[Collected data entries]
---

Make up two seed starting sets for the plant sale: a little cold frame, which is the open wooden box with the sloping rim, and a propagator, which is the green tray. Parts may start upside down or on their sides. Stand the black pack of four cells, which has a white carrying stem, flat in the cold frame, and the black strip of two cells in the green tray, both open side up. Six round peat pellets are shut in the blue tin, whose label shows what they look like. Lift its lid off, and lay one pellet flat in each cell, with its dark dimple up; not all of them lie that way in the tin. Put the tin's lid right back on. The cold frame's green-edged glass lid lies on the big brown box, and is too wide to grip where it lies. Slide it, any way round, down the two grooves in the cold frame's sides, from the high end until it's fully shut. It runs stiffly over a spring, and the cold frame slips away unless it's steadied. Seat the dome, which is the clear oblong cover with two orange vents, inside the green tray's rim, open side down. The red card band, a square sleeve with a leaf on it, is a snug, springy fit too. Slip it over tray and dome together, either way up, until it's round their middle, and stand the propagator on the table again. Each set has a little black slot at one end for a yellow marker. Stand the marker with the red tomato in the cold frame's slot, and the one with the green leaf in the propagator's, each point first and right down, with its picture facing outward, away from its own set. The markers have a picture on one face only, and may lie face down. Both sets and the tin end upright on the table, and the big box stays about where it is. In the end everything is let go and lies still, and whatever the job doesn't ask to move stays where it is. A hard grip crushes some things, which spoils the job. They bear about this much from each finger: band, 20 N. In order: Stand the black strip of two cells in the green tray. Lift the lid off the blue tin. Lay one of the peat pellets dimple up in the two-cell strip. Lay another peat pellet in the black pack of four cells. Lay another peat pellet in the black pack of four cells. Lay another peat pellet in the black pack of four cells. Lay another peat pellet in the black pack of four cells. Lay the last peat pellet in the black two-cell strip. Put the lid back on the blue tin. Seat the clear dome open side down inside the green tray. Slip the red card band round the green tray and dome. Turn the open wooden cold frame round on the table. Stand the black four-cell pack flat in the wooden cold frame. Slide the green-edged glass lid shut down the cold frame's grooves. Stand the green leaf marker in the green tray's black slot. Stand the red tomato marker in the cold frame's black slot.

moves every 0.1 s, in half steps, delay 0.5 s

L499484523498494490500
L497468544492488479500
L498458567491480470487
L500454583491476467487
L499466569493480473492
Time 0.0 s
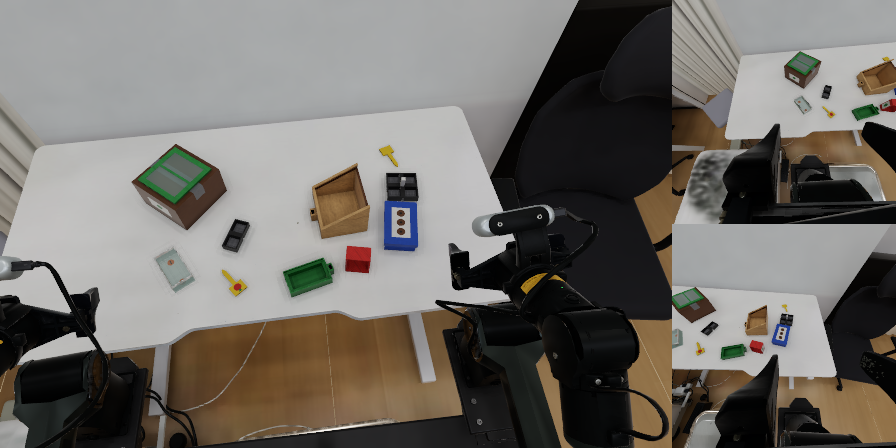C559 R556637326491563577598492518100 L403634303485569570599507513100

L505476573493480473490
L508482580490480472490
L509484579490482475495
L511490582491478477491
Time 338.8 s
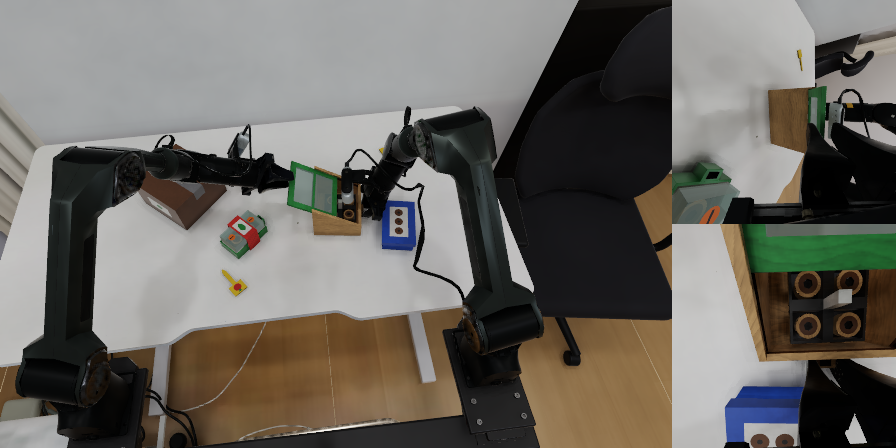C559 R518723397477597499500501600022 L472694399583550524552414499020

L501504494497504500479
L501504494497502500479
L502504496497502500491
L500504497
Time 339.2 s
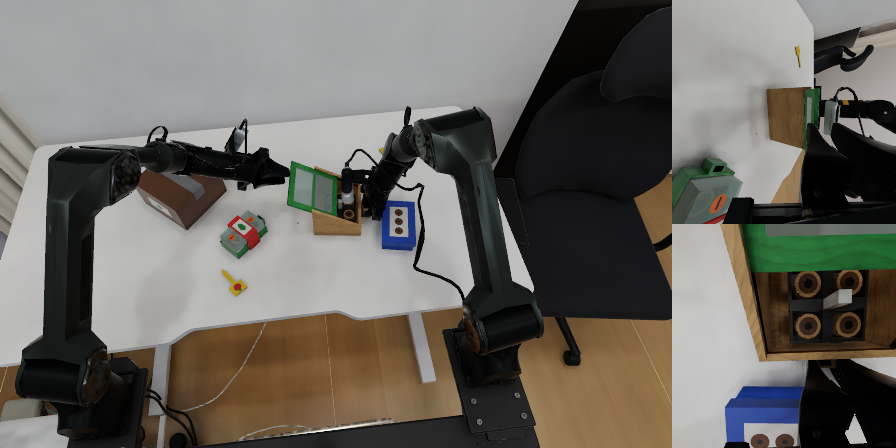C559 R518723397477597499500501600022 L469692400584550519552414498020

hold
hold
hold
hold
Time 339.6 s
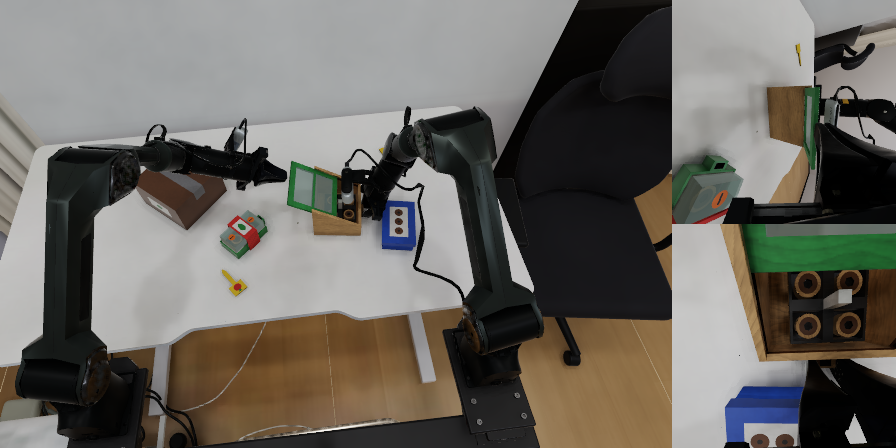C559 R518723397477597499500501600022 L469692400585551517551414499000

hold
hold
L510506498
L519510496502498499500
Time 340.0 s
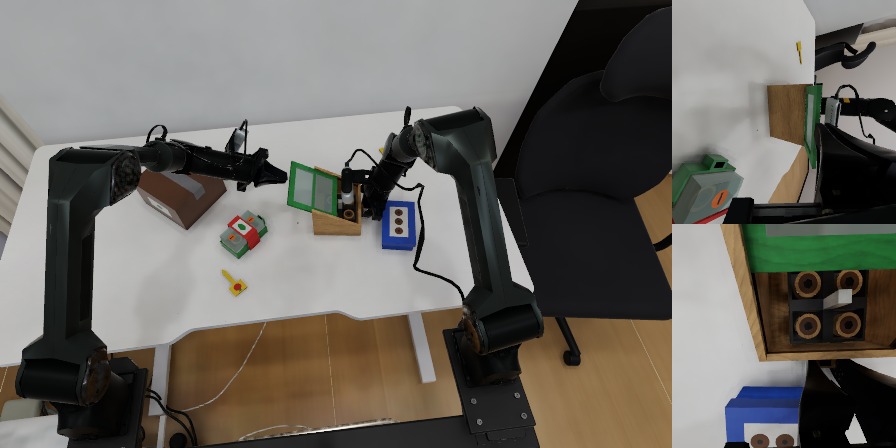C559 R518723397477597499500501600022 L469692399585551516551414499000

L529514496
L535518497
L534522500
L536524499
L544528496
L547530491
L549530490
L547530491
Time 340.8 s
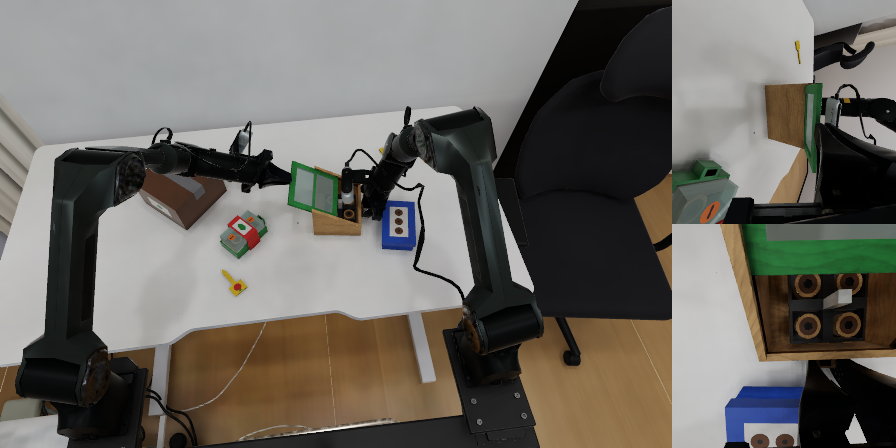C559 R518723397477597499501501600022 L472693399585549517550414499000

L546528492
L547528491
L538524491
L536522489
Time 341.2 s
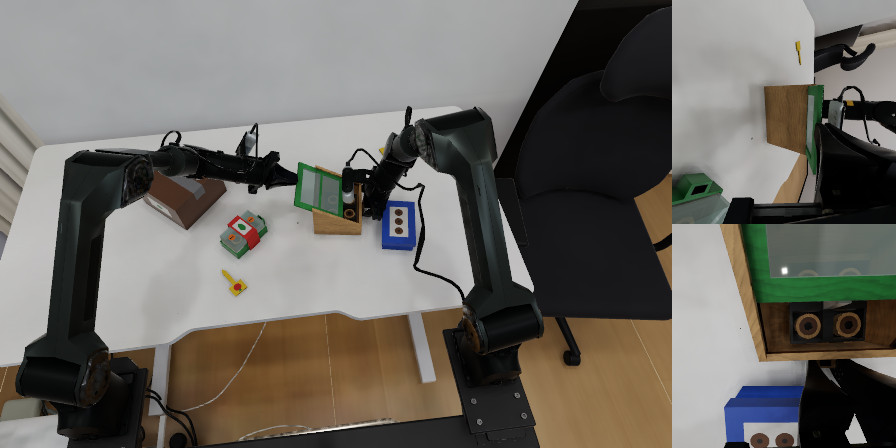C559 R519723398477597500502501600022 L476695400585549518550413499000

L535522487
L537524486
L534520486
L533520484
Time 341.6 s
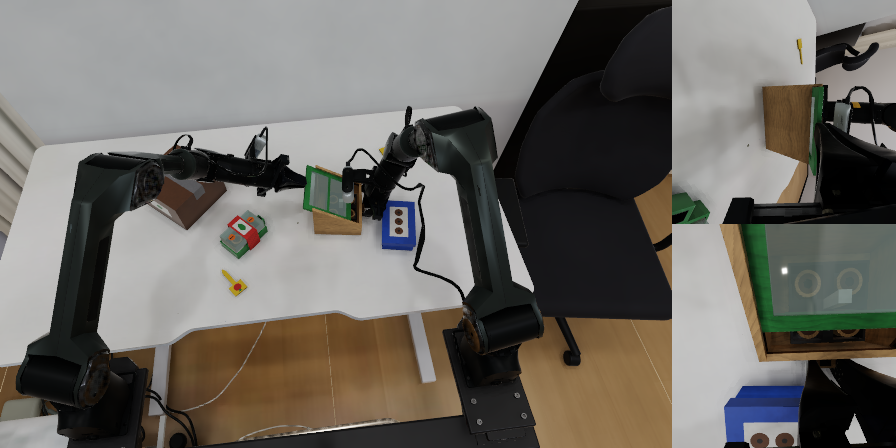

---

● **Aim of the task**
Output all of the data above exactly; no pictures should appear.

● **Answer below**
Make up two seed starting sets for the plant sale: a little cold frame, which is the open wooden box with the sloping rim, and a propagator, which is the green tray. Parts may start upside down or on their sides. Stand the black pack of four cells, which has a white carrying stem, flat in the cold frame, and the black strip of two cells in the green tray, both open side up. Six round peat pellets are shut in the blue tin, whose label shows what they look like. Lift its lid off, and lay one pellet flat in each cell, with its dark dimple up; not all of them lie that way in the tin. Put the tin's lid right back on. The cold frame's green-edged glass lid lies on the big brown box, and is too wide to grip where it lies. Slide it, any way round, down the two grooves in the cold frame's sides, from the high end until it's fully shut. It runs stiffly over a spring, and the cold frame slips away unless it's steadied. Seat the dome, which is the clear oblong cover with two orange vents, inside the green tray's rim, open side down. The red card band, a square sleeve with a leaf on it, is a snug, springy fit too. Slip it over tray and dome together, either way up, until it's round their middle, and stand the propagator on the table again. Each set has a little black slot at one end for a yellow marker. Stand the marker with the red tomato in the cold frame's slot, and the one with the green leaf in the propagator's, each point first and right down, with its picture facing outward, away from its own set. The markers have a picture on one face only, and may lie face down. Both sets and the tin end upright on the table, and the big box stays about where it is. In the end everything is let go and lies still, and whatever the job doesn't ask to move stays where it is. A hard grip crushes some things, which spoils the job. They bear about this much from each finger: band, 20 N. In order: Stand the black strip of two cells in the green tray. Lift the lid off the blue tin. Lay one of the peat pellets dimple up in the two-cell strip. Lay another peat pellet in the black pack of four cells. Lay another peat pellet in the black pack of four cells. Lay another peat pellet in the black pack of four cells. Lay another peat pellet in the black pack of four cells. Lay the last peat pellet in the black two-cell strip. Put the lid back on the blue tin. Seat the clear dome open side down inside the green tray. Slip the red card band round the green tray and dome. Turn the open wooden cold frame round on the table. Stand the black four-cell pack flat in the wooden cold frame. Slide the green-edged glass lid shut down the cold frame's grooves. Stand the green leaf marker in the green tray's black slot. Stand the red tomato marker in the cold frame's black slot.

moves every 0.1 s, in half steps, delay 0.5 s

L499484523498494490500
L497468544492488479500
L498458567491480470487
L500454583491476467487
L499466569493480473492
Time 0.0 s
C559 R556637326491563577598492518100 L403634303485569570599507513100

L505476573493480473490
L508482580490480472490
L509484579490482475495
L511490582491478477491
Time 338.8 s
C559 R518723397477597499500501600022 L472694399583550524552414499020

L501504494497504500479
L501504494497502500479
L502504496497502500491
L500504497
Time 339.2 s
C559 R518723397477597499500501600022 L469692400584550519552414498020

hold
hold
hold
hold
Time 339.6 s
C559 R518723397477597499500501600022 L469692400585551517551414499000

hold
hold
L510506498
L519510496502498499500
Time 340.0 s
C559 R518723397477597499500501600022 L469692399585551516551414499000

L529514496
L535518497
L534522500
L536524499
L544528496
L547530491
L549530490
L547530491
Time 340.8 s
C559 R518723397477597499501501600022 L472693399585549517550414499000

L546528492
L547528491
L538524491
L536522489
Time 341.2 s
C559 R519723398477597500502501600022 L476695400585549518550413499000

L535522487
L537524486
L534520486
L533520484
Time 341.6 s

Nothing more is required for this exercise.